Rubin passed on to me and I thought I might post it.  It is not about the
R22 furling system, it is for the Island Packet.  Still I found a number of
problems and solutions useful for the Rhodes.  So see if you can spot the
differences and similarities.


FURLING MASTS…..more lessons earned.
          Norm Pierce September 2020

The furling mainsail hardware used in a Charleston Spar has proven to be a
very simple and robust system.

It is the tackle needed to handle the sail, and the sailor, that are the
weak parts.

The end result: THE SAILOR BLAMES THE FURLER !!!!!

Our experience has shown that it is the inability of the sailor to read,
understand and follow the instructions on the use and care of the entire
system that is major cause of any problems encountered.

 #1 Keeping the system clean: When you wash down the boat, wash the blocks,
control lines, boom, track and hose out the car in top of the boom while
rolling it back and forth. Wash the furlers, all three of them. Make sure
the drain at the aft-bottom of the mast at the deck is working. Salt
crystals are like little knives in the lines and blocks. Keeping them clean
of salt and dirt will lengthen their life and ease the lines movement
through the blocks and over the track stop at the outer end of the boom.

 #2 Every quality double braid rope manufacturer states that: “Double Braid
rope should always be coiled in a figure eight.” (the natural way it wants
to coil when relatively new) Yet many refuse to do it, or make sure their
crew does it. The end result of coiling it in a circle is a line with
permanent twists of the inner core against the outer cover, which creates
friction every time the twisted line goes through a block creating wear in
both. Add to that the normal degradation of the sun, salt and dirt, and
soon the lines outer cover begins to fray and bind as it makes its way
through the blocks and over the boom track stop block at the outer end of
the boom.

 #3 Boom height: Over time and sailing on the wind with a tight topping
lift stretches it. Eventually the sailor notices it and over tightens it to
the point where the angle of the outhaul to the clew in not ideal, and that
increases the stresses on the furling tackle with the extra effort needed
to use it, shortening its life.

 #4 Halyard tension;   The furling mainsails luff sets in an extrusion very
similar to the headsails. The difference is that the mainsails extrusion is
round (not foil shaped), has no stay inside and is attached only at the top
of the furler. The halyard is attached to the upper  swivel and the sails
luff tape is slid into a slot just like the headsails. When attaching the
sail and when the sail is deployed the attaching points are about 1” aft of
the extrusion. Over tensioning of the halyard will bow the extrusion in the
middle and as the sail begins to fill the mast cavity it can create a
difficulty in fully furling the sail. And, forcing it can make unfurling
very difficult. Ideally, furled or deployed with no wind in the sail one
should be able to move the tack strap with ones fingers a little with out a
lot of effort.

 #5 Furling Properly: As one prepares to furl the mainsail, head the boat
up leaving the wind slightly on the starboard side of the boat.
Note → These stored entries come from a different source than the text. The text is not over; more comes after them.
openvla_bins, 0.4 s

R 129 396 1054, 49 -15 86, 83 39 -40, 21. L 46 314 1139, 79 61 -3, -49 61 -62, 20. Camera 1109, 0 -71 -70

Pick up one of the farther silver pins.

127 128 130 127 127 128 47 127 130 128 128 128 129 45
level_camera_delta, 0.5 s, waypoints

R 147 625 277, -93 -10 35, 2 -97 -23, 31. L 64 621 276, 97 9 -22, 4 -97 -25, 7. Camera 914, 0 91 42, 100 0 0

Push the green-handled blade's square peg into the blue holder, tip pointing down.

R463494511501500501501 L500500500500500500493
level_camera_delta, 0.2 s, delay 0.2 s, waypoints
Furling
line on the winch, outhaul ready to ease out, and as one winches the sail
into the mast hold some tension on the outhaul to get a smooth furling of
the sail around the extrusion and into the mast.
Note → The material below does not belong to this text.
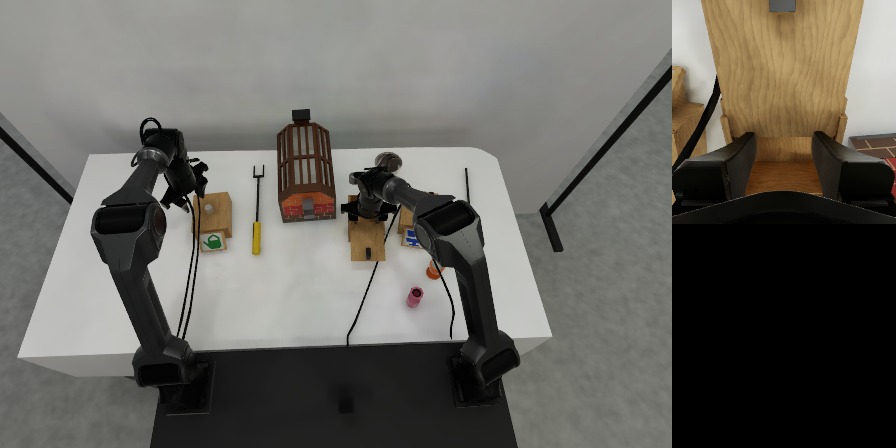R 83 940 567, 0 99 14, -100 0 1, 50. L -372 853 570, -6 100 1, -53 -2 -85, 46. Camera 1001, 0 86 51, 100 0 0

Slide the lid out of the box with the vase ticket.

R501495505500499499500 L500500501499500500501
 I can see any or all of the above way too often when I step on your boat !
And you can too !

 Standing in the cockpit and sighting forward along the furler and outhaul
control lines. I see the fleck of color or the pattern of the braid spirals
between the stopper and the first block. Running my hands along the lines I
feel that they are no longer smooth but rough and frayed.
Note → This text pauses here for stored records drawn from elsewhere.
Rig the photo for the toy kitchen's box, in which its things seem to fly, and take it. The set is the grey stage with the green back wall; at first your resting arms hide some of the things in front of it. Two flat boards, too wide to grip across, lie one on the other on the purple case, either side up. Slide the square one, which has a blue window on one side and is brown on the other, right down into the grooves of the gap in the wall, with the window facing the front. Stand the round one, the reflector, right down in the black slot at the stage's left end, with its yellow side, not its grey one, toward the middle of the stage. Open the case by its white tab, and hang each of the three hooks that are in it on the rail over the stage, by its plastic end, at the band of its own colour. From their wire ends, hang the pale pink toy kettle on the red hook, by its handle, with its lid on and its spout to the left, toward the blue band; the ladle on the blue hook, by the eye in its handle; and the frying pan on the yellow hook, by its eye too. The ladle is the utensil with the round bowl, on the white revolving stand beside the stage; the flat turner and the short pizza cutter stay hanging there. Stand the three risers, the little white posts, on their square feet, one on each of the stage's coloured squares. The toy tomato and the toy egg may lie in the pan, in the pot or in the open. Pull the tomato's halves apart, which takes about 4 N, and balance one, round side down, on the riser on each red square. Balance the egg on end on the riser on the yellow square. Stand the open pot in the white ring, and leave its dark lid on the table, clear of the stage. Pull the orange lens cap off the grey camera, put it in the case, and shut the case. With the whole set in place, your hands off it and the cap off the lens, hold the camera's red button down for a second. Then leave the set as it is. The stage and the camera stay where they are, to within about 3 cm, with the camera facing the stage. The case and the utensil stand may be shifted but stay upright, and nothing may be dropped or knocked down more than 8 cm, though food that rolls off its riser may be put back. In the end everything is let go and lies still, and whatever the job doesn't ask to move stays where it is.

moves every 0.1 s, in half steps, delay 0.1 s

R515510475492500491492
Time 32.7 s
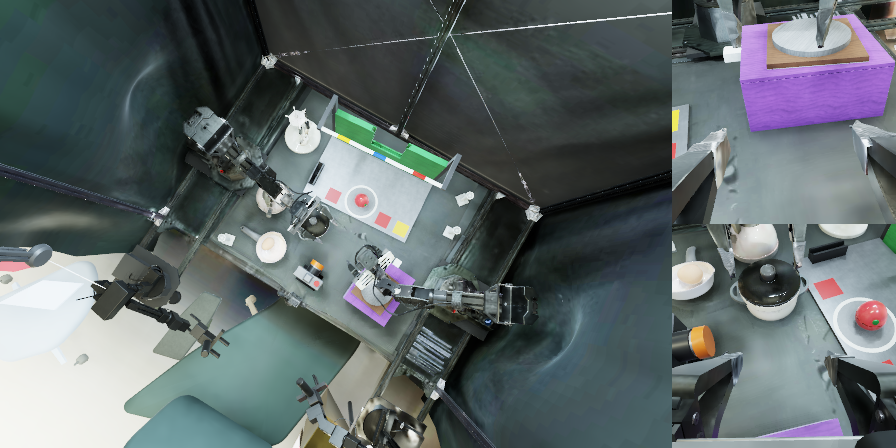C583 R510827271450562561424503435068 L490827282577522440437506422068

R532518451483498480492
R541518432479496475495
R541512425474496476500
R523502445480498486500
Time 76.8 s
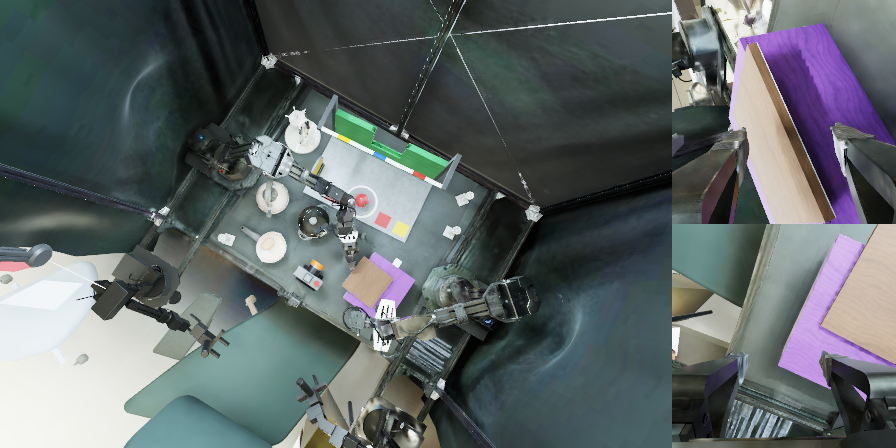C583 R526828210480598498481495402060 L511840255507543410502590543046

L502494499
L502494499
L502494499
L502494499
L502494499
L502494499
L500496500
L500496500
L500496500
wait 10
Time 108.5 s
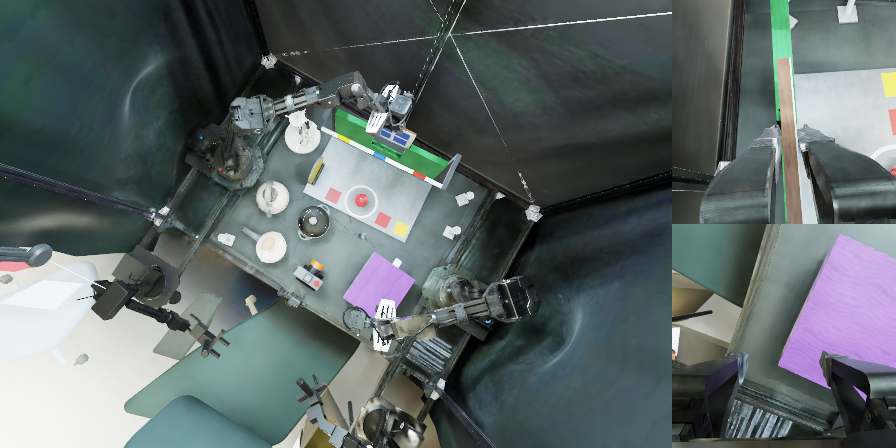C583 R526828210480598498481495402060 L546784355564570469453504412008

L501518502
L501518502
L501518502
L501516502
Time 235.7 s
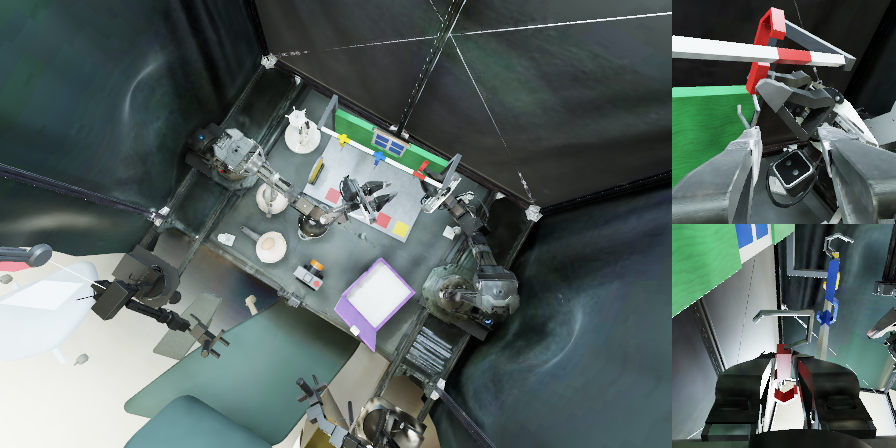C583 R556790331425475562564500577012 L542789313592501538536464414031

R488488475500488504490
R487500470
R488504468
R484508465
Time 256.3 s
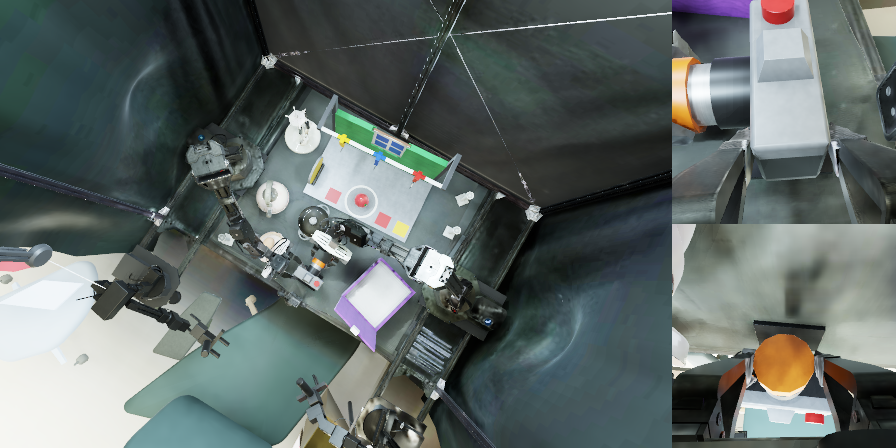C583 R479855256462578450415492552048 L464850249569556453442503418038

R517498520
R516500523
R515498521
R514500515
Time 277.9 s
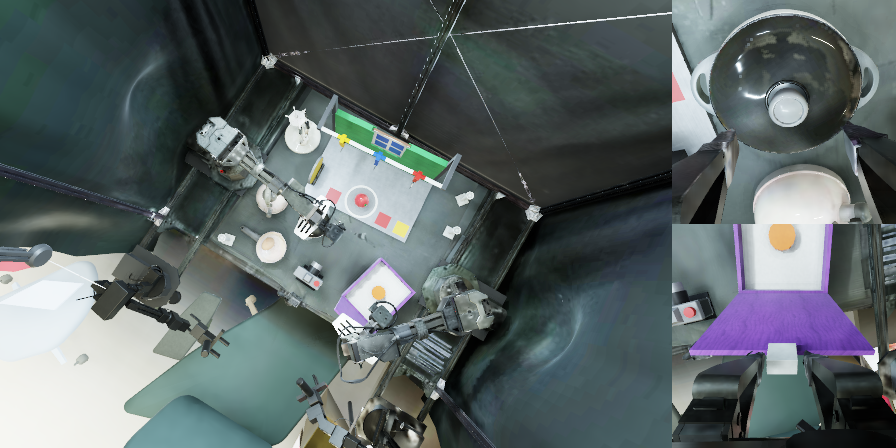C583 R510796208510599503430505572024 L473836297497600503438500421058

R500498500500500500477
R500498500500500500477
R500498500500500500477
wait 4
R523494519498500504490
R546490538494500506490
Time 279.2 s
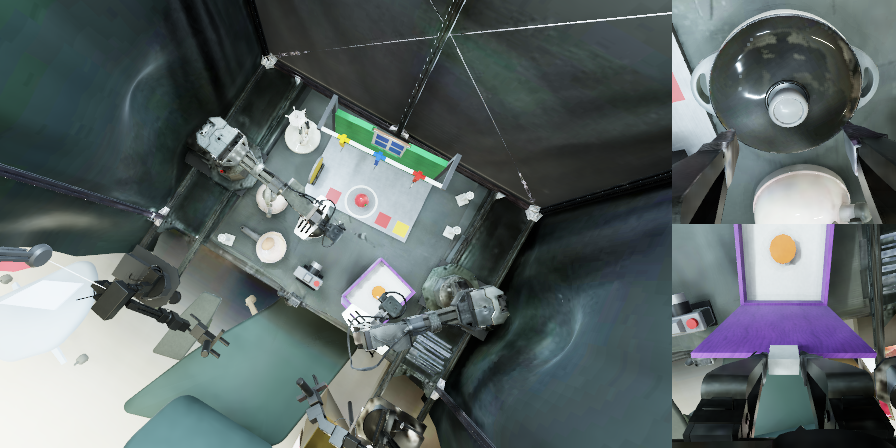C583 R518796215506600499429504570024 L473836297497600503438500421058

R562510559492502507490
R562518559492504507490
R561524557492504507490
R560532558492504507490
 I release the outhaul and go up on deck to the coach roof, I pull out some
slack and grab the outhaul at the clew block and at the exit under the
forward end of the boom and try to pull them back and forth. It takes very
little tension to make it very hard to move in either direction as the
twisted, fraying of the lines cover resists making the 180-degree turn over
the end of the boom. And you blamed the furler ???? (I did too, initially) J

 Replace those lines and start treating them with the respect they deserve
and enjoy the furling main again.



 Sail bunching or overlapping ?

1: Failure to maintain resistance on outhaul while furling.

2: Halyard too tight or too loose. Make adjustments small.

3: Sail “Baggy”, stretched out in the middle. Replace the sail.